FFT-Based Fast Bandwidth Selector for Multivariate Kernel Density Estimation

TL;DR

This paper introduces a generalized FFT-based method for fast and accurate multivariate kernel density estimation bandwidth selection, overcoming previous limitations to diagonal matrices and enabling derivative estimation with broad practical applications.

Contribution

It presents a versatile FFT-based approach that relaxes previous restrictions to diagonal bandwidth matrices, supporting general multivariate KDE and derivative computations.

Findings

Significantly reduces computational cost of bandwidth selection.

Supports non-diagonal bandwidth matrices for multivariate KDE.

Demonstrates effectiveness through extensive numerical simulations.

Abstract

The performance of multivariate kernel density estimation (KDE) depends strongly on the choice of bandwidth matrix. The high computational cost required for its estimation provides a big motivation to develop fast and accurate methods. One of such methods is based on the Fast Fourier Transform.

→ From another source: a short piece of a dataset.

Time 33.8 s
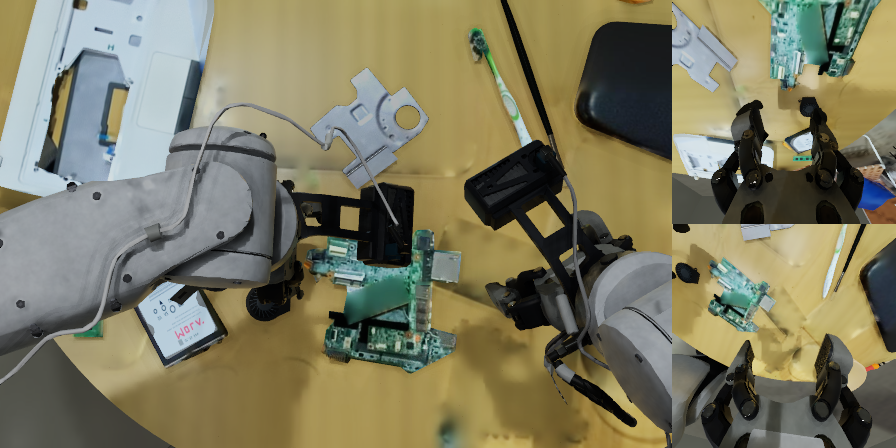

However, the currently available implementation works very well only for the univariate KDE and it's multivariate extension suffers from a very serious limitation as it can accurately operate only with diagonal bandwidth matrices. A more general solution is presented where the above mentioned limitation is relaxed. Moreover, the presented solution can by easily adopted also for the task of efficient computation of integrated density derivative functionals involving an arbitrary derivative order. Consequently, bandwidth selection for kernel density derivative estimation is also supported. The practical usability of the new solution is demonstrated by comprehensive numerical simulations.